I wonder here whether there is a unique American "collective guilt" passed down from generation to generation in Leftist elements of the American South. Have there been Leftist elements in the South for so many generations?

" . . . Europe has vanquished its most horrible monsters. Slavery was abolished, colonialism abandoned, fascism defeated, and communism brought to its knees. What other continent can claim more? In the end, the good prevailed over the abominable. Europe is the Holocaust, but it is also the destruction of Nazism; it is the Gulag, but also the fall of the Wall; imperialism, but also decolonization; slavery, but also abolition. In each case, there is a form of violence that is not only left behind but delegitimized, a twofold progress in civilization and in law. At the end of the day, freedom prevailed over oppression, which is why life is better in Europe than on many other continents and why people from the rest of the world are knocking on Europe’s door while Europe wallows in guilt.

"Europe no longer believes in evil but only in misunderstandings to be resolved by discussion and dialogue. She no longer has enemies but only partners. If she is nice to extremists, she thinks, they will be nice to her, and she will be able to disarm their aggressiveness and soften them up."

Further down, Bruckner writes, " In its worst moments, Europe seeks peace at any price, even what Saint Thomas Aquinas called a bad peace—one that consecrates injustice, arbitrary power, and terror, a detestable peace heavy with vicious consequences. Europe postulates freedom for all but is content with just its own. It has a history, whereas America is still making history, animated by an eschatological tension toward the future. If the latter sometimes makes major mistakes, the former makes none because it attempts nothing. For Europe, prudence no longer consists in the art, defended by the ancients, of finding one’s way within an uncertain story. We hate America because she makes a difference. We prefer Europe because she is not a threat. Our repulsion represents a kind of homage, and our sympathy a kind of contempt."

Even further down Bruckner writes "Our lazy despair leads us not to fight injustice but to coexist with it. We delight in tranquil impotence, and we take up residence in a peaceful hell. We allow ourselves to be overwhelmed with words of blame, a role we willingly adopt so as to be accountable to no one and to avoid taking any part in world affairs. Remorse is a mixture of good will and bad faith: a sincere desire to close old wounds and a secret wish to be left alone. Eventually, indebtedness to the dead prevails over duty to the living. Repentance makes of us a people who apologize for old crimes in order to ignore present ones."

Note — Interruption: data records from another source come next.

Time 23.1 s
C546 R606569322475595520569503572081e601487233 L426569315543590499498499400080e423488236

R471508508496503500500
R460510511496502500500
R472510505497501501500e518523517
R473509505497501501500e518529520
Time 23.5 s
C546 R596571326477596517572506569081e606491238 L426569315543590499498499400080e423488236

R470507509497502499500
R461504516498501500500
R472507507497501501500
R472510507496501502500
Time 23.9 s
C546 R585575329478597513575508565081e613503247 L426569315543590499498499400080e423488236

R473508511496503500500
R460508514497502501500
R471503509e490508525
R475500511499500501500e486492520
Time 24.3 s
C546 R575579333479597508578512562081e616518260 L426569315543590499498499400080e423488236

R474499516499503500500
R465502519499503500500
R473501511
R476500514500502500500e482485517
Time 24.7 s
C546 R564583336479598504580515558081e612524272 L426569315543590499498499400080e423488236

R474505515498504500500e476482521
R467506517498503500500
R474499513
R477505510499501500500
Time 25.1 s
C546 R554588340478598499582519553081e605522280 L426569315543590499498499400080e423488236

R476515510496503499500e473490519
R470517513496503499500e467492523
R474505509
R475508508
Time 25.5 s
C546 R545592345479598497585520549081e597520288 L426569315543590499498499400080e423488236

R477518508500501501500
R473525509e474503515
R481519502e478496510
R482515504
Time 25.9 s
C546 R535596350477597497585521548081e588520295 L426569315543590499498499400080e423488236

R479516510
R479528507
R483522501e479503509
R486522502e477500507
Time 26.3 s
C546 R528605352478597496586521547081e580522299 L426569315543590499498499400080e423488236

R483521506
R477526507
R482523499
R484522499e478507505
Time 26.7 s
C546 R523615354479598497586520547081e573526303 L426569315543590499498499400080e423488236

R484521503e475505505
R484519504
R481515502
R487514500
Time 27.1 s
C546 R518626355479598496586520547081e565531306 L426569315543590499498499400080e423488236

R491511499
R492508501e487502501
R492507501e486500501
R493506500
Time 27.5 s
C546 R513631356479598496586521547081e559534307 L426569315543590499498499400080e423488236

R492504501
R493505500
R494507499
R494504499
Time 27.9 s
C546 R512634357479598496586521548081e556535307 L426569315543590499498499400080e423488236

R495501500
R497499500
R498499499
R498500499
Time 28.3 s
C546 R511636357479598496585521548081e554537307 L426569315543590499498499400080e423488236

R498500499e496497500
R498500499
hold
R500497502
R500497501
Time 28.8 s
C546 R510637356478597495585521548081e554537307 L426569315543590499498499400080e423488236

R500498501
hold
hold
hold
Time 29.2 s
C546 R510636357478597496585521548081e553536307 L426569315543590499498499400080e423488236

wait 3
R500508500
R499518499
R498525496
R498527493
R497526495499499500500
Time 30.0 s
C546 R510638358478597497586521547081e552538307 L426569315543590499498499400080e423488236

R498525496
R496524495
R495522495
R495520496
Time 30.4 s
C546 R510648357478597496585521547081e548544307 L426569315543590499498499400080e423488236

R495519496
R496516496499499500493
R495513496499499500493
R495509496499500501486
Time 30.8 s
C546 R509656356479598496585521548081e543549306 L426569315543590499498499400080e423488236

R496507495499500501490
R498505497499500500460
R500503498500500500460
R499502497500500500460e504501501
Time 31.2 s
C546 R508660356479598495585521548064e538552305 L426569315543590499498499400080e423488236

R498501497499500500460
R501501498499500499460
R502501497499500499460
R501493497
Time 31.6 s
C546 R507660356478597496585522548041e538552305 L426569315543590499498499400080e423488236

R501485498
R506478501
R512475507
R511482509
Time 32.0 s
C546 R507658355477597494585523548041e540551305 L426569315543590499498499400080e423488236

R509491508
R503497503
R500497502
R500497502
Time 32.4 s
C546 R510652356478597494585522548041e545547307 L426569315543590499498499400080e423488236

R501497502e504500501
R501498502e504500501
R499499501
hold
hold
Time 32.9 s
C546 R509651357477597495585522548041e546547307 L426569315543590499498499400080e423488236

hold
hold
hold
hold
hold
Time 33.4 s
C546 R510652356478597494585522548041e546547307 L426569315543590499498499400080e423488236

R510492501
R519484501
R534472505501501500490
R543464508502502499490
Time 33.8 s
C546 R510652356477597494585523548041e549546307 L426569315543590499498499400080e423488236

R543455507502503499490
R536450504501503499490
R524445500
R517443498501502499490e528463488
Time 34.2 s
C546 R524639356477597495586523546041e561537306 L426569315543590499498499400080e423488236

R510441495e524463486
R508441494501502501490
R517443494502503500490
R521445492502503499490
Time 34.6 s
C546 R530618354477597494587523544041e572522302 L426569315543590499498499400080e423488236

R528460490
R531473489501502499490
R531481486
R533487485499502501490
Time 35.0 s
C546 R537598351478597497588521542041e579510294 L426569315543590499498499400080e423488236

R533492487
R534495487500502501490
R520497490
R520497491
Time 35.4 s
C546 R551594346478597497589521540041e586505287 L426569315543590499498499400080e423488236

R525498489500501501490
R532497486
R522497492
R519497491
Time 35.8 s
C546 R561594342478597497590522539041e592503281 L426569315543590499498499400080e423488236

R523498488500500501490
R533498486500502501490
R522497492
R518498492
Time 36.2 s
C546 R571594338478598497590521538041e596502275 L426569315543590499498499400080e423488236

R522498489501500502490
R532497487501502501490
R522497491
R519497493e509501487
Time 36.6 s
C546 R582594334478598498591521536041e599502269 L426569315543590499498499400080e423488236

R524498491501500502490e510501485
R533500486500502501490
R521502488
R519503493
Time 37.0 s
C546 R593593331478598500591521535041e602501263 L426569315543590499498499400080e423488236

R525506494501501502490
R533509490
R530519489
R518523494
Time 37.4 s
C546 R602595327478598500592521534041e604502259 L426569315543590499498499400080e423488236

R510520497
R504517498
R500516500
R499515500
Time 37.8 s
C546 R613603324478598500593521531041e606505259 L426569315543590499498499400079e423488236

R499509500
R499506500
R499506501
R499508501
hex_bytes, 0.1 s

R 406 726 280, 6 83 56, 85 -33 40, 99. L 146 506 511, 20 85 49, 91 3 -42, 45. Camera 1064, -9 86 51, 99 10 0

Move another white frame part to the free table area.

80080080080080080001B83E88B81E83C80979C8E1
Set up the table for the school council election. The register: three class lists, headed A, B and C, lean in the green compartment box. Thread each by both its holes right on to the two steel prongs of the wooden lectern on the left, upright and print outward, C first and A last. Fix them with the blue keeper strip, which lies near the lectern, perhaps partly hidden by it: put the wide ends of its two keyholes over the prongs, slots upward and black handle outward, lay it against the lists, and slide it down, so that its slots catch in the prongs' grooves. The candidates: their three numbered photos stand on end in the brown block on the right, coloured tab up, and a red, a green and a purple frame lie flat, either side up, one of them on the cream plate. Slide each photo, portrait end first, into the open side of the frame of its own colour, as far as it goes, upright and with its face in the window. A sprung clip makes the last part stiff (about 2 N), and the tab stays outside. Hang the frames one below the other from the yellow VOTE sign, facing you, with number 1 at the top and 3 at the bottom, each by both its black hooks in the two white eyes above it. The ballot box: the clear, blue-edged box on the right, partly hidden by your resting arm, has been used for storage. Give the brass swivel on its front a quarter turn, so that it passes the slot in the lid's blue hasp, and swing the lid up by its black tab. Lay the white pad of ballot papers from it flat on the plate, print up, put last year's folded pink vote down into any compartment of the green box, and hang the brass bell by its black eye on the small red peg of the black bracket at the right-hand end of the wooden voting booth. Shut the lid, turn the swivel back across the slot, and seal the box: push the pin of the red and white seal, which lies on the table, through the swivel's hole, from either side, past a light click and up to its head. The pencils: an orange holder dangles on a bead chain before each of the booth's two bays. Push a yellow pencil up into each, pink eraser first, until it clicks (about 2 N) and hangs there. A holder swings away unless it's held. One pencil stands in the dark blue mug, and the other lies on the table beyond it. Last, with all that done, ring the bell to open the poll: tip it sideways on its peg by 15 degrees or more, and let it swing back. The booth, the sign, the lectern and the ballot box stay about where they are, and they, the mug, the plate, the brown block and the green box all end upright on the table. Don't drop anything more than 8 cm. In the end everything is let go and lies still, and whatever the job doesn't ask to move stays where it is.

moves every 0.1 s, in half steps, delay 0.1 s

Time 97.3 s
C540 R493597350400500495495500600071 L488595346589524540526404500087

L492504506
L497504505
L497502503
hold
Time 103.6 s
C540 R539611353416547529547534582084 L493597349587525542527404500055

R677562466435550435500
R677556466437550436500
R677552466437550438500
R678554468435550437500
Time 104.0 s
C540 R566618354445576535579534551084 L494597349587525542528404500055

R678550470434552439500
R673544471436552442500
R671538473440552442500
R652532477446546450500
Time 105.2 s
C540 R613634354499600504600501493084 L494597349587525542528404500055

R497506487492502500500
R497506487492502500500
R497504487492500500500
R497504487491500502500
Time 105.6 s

One might expect a "healthy soul," to borrow William James' expression who lives in Europe amongst so many "sick souls" to consider moving to a healthier climate, and I see that Pascal Bruckner "will be a visiting professor at Texas A&M University this autumn." But what can someone like Billy Blogblather, someone who lives in this "healthier climate" but finds it as unhealthy as Europe do? I have no answer to that. I do not understand Blogblather -- no more than I do the modern European. I wonder how many read this article in France and if any were swayed by it. Given the content, I would guess not many and no.